Obtain Braille cards from the local society for the blind. They are instructional cards that list each letter in Braille. The student is then given a sentence in Braille to decipher. This activity can be offered to teachers as an optional item they might do with their class. Students were fascinated to see a copy of Harry Potter in Braille.
Sample script:
Pass out the braille cards and ask them if they know what they are.
This is called a Braille card, and it is used by those individuals who are sight impaired. Now I want you to close your eyes, and run your fingers over the dots. Now imagine that this is your language, and just the way there are different spoken languages, there are also unspoken languages, and this is the language of the sight impaired. To you, this might seems very difficult to learn and to understand because your world has been set up for someone with sight. But for someone who is sight impaired, this is not hard to learn because it is all that they know, and their sense of touch is so heightened that they become better able to cope through the world in the way of touch. Do you know of anybody like this?

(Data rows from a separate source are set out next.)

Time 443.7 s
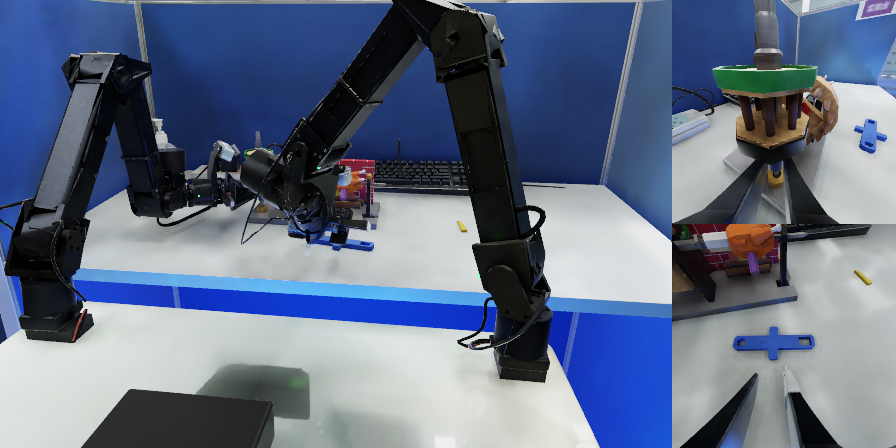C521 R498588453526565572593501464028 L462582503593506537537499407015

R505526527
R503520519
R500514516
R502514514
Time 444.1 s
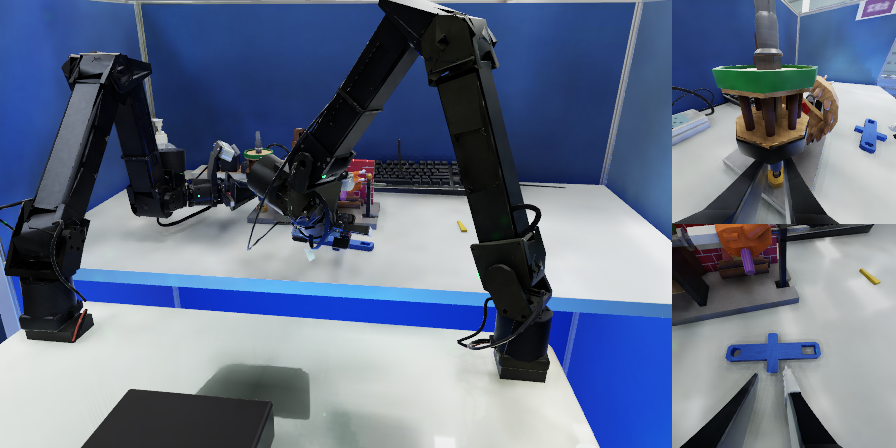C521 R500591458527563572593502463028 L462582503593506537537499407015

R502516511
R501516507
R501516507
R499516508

Do you think that this person is not smart? No, he or she is just as smart as you, but she has to be taught in a different language. So I want you to think about this the next time you meet someone who is sight impaired. Think about whether or not you would want to make friends with this person, why or why not? You never know, he or she may become the best friend that you have ever had.
(A discussion may follow.)
I’d like to collect the cards now, please; I need to use them for the other classes.